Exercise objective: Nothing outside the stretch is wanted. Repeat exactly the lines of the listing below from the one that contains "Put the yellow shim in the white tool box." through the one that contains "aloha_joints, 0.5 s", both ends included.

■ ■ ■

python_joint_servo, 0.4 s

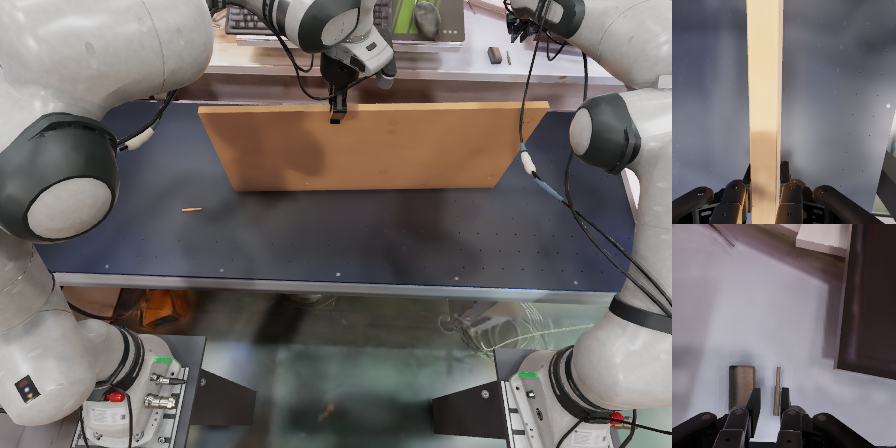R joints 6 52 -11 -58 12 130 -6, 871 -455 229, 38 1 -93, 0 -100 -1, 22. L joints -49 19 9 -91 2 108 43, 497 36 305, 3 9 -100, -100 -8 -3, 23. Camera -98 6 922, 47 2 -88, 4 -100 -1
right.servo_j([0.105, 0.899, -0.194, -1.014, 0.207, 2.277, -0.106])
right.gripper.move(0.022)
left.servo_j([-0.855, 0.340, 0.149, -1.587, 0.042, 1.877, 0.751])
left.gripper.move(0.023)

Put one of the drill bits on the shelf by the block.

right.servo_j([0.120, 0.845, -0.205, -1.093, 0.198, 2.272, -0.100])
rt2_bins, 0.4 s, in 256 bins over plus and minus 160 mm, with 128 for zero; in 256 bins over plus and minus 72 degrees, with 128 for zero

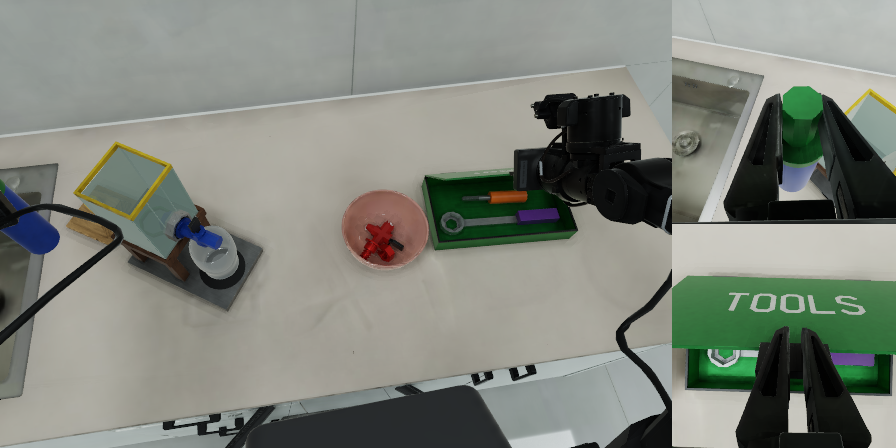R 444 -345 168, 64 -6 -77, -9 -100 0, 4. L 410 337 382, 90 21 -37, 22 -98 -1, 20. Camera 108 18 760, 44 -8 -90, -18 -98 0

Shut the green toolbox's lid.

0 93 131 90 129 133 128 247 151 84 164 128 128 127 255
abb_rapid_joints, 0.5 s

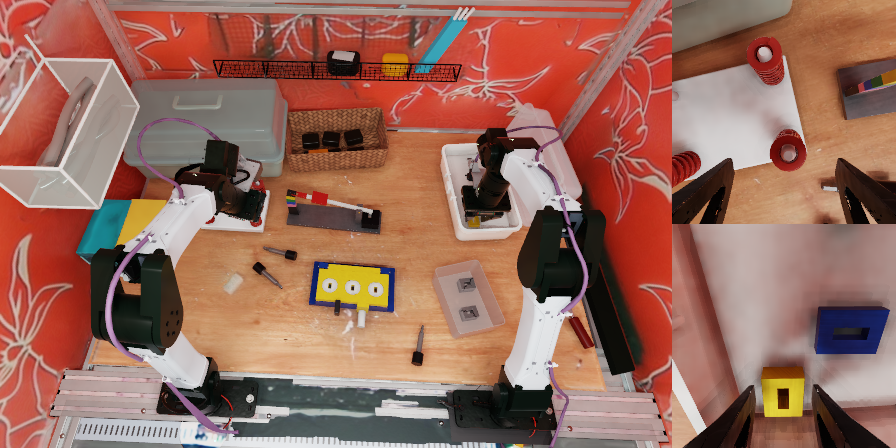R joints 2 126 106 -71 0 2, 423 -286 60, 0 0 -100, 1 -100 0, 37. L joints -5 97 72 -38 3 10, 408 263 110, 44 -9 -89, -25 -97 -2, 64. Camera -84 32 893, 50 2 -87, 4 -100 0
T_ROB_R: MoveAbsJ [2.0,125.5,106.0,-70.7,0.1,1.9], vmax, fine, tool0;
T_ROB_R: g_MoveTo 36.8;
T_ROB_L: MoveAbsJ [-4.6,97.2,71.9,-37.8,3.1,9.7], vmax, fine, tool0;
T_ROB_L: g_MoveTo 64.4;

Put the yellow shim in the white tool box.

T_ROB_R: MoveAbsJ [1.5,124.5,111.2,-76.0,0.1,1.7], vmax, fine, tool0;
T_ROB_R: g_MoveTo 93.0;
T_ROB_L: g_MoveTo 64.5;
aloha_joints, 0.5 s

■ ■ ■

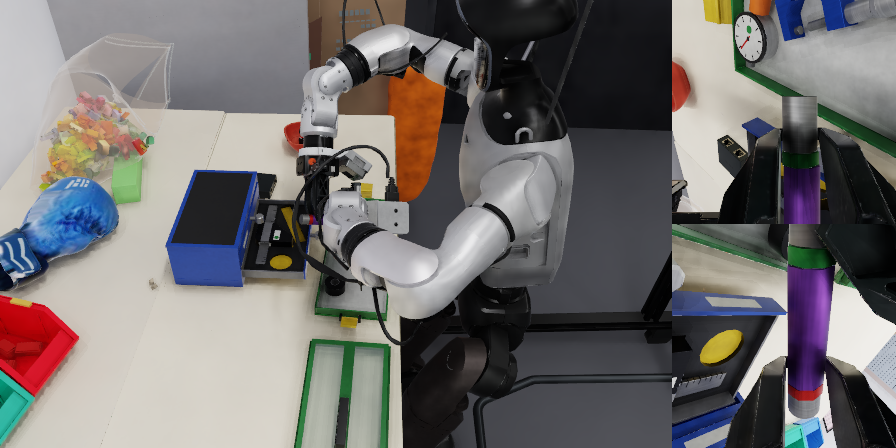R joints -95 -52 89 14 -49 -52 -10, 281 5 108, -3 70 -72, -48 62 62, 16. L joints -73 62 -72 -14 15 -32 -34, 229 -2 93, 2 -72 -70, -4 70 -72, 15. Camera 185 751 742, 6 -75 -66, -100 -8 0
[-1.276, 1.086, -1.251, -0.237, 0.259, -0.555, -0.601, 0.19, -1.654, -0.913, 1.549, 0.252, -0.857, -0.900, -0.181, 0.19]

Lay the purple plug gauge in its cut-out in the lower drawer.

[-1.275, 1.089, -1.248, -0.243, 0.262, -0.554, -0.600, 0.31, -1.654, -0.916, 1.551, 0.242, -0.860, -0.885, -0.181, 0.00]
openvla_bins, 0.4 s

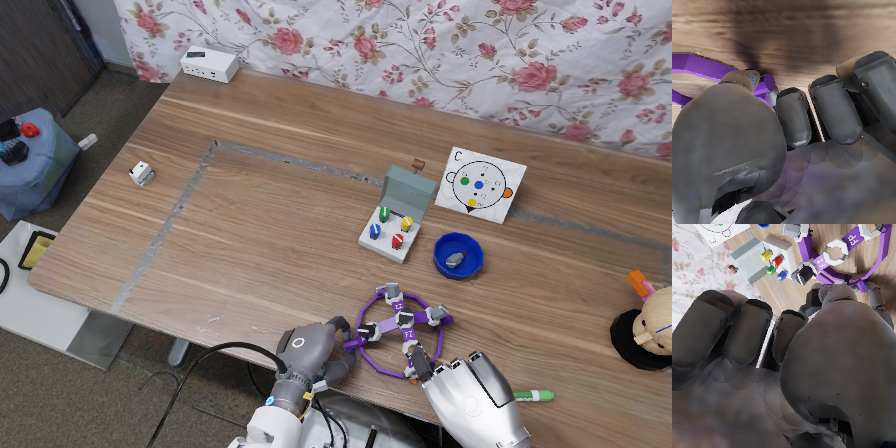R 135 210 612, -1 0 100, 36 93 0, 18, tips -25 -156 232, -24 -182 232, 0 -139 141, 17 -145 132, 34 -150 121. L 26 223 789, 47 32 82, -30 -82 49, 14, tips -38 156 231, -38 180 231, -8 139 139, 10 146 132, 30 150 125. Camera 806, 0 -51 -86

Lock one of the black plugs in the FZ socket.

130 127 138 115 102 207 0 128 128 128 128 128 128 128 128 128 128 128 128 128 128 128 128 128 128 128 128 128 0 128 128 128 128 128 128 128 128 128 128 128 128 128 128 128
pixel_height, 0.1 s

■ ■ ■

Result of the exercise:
Put the yellow shim in the white tool box.

T_ROB_R: MoveAbsJ [1.5,124.5,111.2,-76.0,0.1,1.7], vmax, fine, tool0;
T_ROB_R: g_MoveTo 93.0;
T_ROB_L: g_MoveTo 64.5;
aloha_joints, 0.5 s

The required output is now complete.